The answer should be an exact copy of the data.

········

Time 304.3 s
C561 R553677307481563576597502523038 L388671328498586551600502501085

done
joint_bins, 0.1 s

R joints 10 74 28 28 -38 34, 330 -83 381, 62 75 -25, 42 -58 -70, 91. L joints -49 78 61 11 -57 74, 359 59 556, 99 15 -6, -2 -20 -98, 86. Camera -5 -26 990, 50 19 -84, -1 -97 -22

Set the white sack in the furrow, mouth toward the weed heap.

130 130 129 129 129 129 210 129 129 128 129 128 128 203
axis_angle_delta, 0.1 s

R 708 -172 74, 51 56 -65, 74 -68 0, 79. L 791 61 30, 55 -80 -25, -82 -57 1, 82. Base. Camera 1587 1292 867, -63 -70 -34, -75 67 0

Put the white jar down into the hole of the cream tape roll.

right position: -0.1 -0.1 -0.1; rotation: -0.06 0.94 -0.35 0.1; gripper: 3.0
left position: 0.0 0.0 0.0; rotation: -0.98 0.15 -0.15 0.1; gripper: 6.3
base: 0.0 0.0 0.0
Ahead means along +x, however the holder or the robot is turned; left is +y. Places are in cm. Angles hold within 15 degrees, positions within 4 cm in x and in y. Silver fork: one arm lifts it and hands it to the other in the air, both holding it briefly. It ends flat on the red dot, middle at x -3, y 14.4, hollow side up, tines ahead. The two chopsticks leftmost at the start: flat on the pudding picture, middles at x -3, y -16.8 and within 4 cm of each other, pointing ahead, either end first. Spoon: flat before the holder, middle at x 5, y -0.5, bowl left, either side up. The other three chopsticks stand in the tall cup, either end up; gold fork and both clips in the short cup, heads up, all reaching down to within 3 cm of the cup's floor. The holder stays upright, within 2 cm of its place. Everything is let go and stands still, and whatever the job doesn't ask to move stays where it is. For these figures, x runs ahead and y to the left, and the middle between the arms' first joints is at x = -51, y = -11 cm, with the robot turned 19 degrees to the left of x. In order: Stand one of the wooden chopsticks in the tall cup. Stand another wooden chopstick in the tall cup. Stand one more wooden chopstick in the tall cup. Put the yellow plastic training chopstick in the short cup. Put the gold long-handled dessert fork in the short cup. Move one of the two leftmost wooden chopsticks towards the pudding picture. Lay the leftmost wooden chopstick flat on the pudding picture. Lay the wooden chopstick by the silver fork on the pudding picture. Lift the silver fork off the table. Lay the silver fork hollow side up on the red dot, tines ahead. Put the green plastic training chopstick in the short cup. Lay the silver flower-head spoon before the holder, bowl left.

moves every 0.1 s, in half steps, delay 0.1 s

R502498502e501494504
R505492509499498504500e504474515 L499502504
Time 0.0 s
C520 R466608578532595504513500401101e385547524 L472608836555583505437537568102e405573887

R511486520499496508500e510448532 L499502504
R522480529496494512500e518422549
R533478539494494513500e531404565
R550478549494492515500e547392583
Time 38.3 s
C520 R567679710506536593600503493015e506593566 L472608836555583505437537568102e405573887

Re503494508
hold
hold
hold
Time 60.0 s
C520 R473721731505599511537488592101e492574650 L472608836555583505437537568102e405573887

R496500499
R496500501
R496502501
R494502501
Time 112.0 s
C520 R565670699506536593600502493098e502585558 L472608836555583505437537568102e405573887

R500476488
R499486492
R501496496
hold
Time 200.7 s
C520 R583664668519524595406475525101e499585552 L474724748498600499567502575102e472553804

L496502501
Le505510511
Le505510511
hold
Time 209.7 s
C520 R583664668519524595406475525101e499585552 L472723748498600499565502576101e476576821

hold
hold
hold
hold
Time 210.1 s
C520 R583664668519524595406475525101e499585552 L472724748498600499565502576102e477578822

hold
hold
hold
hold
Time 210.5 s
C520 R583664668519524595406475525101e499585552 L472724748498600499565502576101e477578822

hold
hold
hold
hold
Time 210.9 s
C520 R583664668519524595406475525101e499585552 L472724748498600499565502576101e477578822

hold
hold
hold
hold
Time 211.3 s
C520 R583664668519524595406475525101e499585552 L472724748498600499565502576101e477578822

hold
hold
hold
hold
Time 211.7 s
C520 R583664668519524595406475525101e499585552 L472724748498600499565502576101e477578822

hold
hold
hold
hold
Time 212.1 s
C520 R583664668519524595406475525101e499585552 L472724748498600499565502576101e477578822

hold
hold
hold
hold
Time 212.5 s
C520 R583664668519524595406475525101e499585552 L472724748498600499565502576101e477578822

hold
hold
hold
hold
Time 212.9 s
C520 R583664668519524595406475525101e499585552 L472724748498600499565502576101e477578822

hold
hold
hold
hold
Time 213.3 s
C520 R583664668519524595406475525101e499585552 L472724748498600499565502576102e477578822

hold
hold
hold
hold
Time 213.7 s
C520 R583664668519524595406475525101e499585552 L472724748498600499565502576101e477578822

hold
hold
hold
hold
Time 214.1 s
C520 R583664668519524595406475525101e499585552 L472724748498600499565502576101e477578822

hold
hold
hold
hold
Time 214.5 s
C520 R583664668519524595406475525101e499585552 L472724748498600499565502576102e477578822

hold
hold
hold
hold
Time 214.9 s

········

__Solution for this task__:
Time 304.3 s
C561 R553677307481563576597502523038 L388671328498586551600502501085

done
joint_bins, 0.1 s

R joints 10 74 28 28 -38 34, 330 -83 381, 62 75 -25, 42 -58 -70, 91. L joints -49 78 61 11 -57 74, 359 59 556, 99 15 -6, -2 -20 -98, 86. Camera -5 -26 990, 50 19 -84, -1 -97 -22

Set the white sack in the furrow, mouth toward the weed heap.

130 130 129 129 129 129 210 129 129 128 129 128 128 203
axis_angle_delta, 0.1 s

R 708 -172 74, 51 56 -65, 74 -68 0, 79. L 791 61 30, 55 -80 -25, -82 -57 1, 82. Base. Camera 1587 1292 867, -63 -70 -34, -75 67 0

Put the white jar down into the hole of the cream tape roll.

right position: -0.1 -0.1 -0.1; rotation: -0.06 0.94 -0.35 0.1; gripper: 3.0
left position: 0.0 0.0 0.0; rotation: -0.98 0.15 -0.15 0.1; gripper: 6.3
base: 0.0 0.0 0.0
Ahead means along +x, however the holder or the robot is turned; left is +y. Places are in cm. Angles hold within 15 degrees, positions within 4 cm in x and in y. Silver fork: one arm lifts it and hands it to the other in the air, both holding it briefly. It ends flat on the red dot, middle at x -3, y 14.4, hollow side up, tines ahead. The two chopsticks leftmost at the start: flat on the pudding picture, middles at x -3, y -16.8 and within 4 cm of each other, pointing ahead, either end first. Spoon: flat before the holder, middle at x 5, y -0.5, bowl left, either side up. The other three chopsticks stand in the tall cup, either end up; gold fork and both clips in the short cup, heads up, all reaching down to within 3 cm of the cup's floor. The holder stays upright, within 2 cm of its place. Everything is let go and stands still, and whatever the job doesn't ask to move stays where it is. For these figures, x runs ahead and y to the left, and the middle between the arms' first joints is at x = -51, y = -11 cm, with the robot turned 19 degrees to the left of x. In order: Stand one of the wooden chopsticks in the tall cup. Stand another wooden chopstick in the tall cup. Stand one more wooden chopstick in the tall cup. Put the yellow plastic training chopstick in the short cup. Put the gold long-handled dessert fork in the short cup. Move one of the two leftmost wooden chopsticks towards the pudding picture. Lay the leftmost wooden chopstick flat on the pudding picture. Lay the wooden chopstick by the silver fork on the pudding picture. Lift the silver fork off the table. Lay the silver fork hollow side up on the red dot, tines ahead. Put the green plastic training chopstick in the short cup. Lay the silver flower-head spoon before the holder, bowl left.

moves every 0.1 s, in half steps, delay 0.1 s

R502498502e501494504
R505492509499498504500e504474515 L499502504
Time 0.0 s
C520 R466608578532595504513500401101e385547524 L472608836555583505437537568102e405573887

R511486520499496508500e510448532 L499502504
R522480529496494512500e518422549
R533478539494494513500e531404565
R550478549494492515500e547392583
Time 38.3 s
C520 R567679710506536593600503493015e506593566 L472608836555583505437537568102e405573887

Re503494508
hold
hold
hold
Time 60.0 s
C520 R473721731505599511537488592101e492574650 L472608836555583505437537568102e405573887

R496500499
R496500501
R496502501
R494502501
Time 112.0 s
C520 R565670699506536593600502493098e502585558 L472608836555583505437537568102e405573887

R500476488
R499486492
R501496496
hold
Time 200.7 s
C520 R583664668519524595406475525101e499585552 L474724748498600499567502575102e472553804

L496502501
Le505510511
Le505510511
hold
Time 209.7 s
C520 R583664668519524595406475525101e499585552 L472723748498600499565502576101e476576821

hold
hold
hold
hold
Time 210.1 s
C520 R583664668519524595406475525101e499585552 L472724748498600499565502576102e477578822

hold
hold
hold
hold
Time 210.5 s
C520 R583664668519524595406475525101e499585552 L472724748498600499565502576101e477578822

hold
hold
hold
hold
Time 210.9 s
C520 R583664668519524595406475525101e499585552 L472724748498600499565502576101e477578822

hold
hold
hold
hold
Time 211.3 s
C520 R583664668519524595406475525101e499585552 L472724748498600499565502576101e477578822

hold
hold
hold
hold
Time 211.7 s
C520 R583664668519524595406475525101e499585552 L472724748498600499565502576101e477578822

hold
hold
hold
hold
Time 212.1 s
C520 R583664668519524595406475525101e499585552 L472724748498600499565502576101e477578822

hold
hold
hold
hold
Time 212.5 s
C520 R583664668519524595406475525101e499585552 L472724748498600499565502576101e477578822

hold
hold
hold
hold
Time 212.9 s
C520 R583664668519524595406475525101e499585552 L472724748498600499565502576101e477578822

hold
hold
hold
hold
Time 213.3 s
C520 R583664668519524595406475525101e499585552 L472724748498600499565502576102e477578822

hold
hold
hold
hold
Time 213.7 s
C520 R583664668519524595406475525101e499585552 L472724748498600499565502576101e477578822

hold
hold
hold
hold
Time 214.1 s
C520 R583664668519524595406475525101e499585552 L472724748498600499565502576101e477578822

hold
hold
hold
hold
Time 214.5 s
C520 R583664668519524595406475525101e499585552 L472724748498600499565502576102e477578822

hold
hold
hold
hold
Time 214.9 s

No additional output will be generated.